But now: Is esse percipi? There are three very ambiguous terms in this proposition, and I must begin by distinguishing the different things that may be meant by some of them.
And first with regard to percipi. This term need not trouble us long at present. It was, perhaps, originally used to mean 'sensation' only; but I am not going to be so unfair to modern Idealists—the only Idealists to whom the term should now be applied without qualification—as to hold that, if they say esse is percipi, they mean by percipi sensation only. On the contrary I quite agree with them that, if esse be percipi at all, percipi must be understood to include not sensation only, but that other type of mental fact, which is called 'thought '; and, whether esse be percipi or not, I consider it to be the main service of the philosophic school, to which modern Idealists belong, that they have insisted on distinguishing 'sensation' and 'thought' and on emphasising the importance of the latter. Against Sensationalism and Empiricism they have maintained the true view. But the distinction between sensation and thought need not detain us here. For, in whatever respects they differ, they have at least this in common, that they are both forms of consciousness or, to use a term that seems to be more in fashion just now, they are both ways of experiencing. Accordingly, whatever esse is percipi may mean, it does at least assert that whatever is, is experienced. And since what I wish to maintain is, that even this is untrue, the question whether it be experienced by way of sensation or thought or both is for my purpose quite irrelevant. If it be not experienced at all, it cannot be either an object of thought or an object of sense. It is only if being involves 'experience' that the question, whether it involves sensation or thought or both, becomes important. I beg, therefore, that percipi may be understood, in what follows, to refer merely to what is common to sensation and thought. A very recent article states the meaning of esse is percipi with all desirable clearness in so far as percipi is concerned.

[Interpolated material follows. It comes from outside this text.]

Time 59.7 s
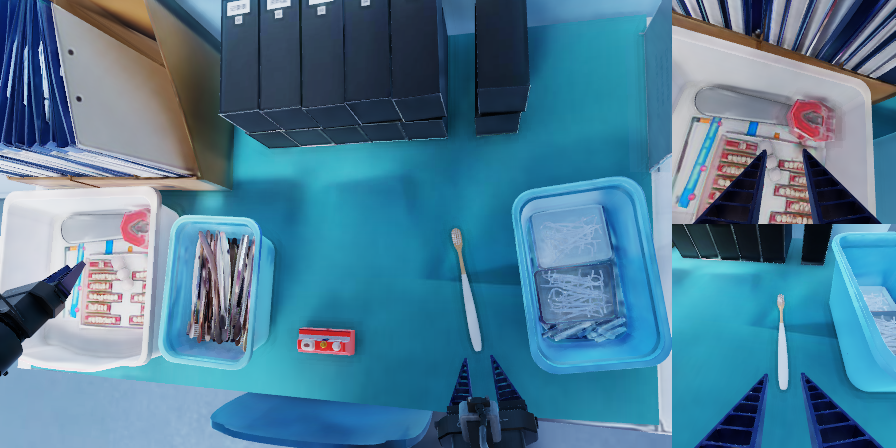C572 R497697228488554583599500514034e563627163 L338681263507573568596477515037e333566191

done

'I will undertake to show,' says Mr. Taylor,[1] 'that what makes [any piece of fact] real can be nothing but its presence as an inseparable aspect of a sentient experience.' I am glad to think that Mr. Taylor has been in time to supply me with so definite a statement that this is the ultimate premiss of Idealism. My paper will at least refute Mr. Taylor's Idealism, if it refutes anything at all: for I shall undertake to show that what makes a thing real cannot possibly be its presence as an inseparable aspect of a senient experience.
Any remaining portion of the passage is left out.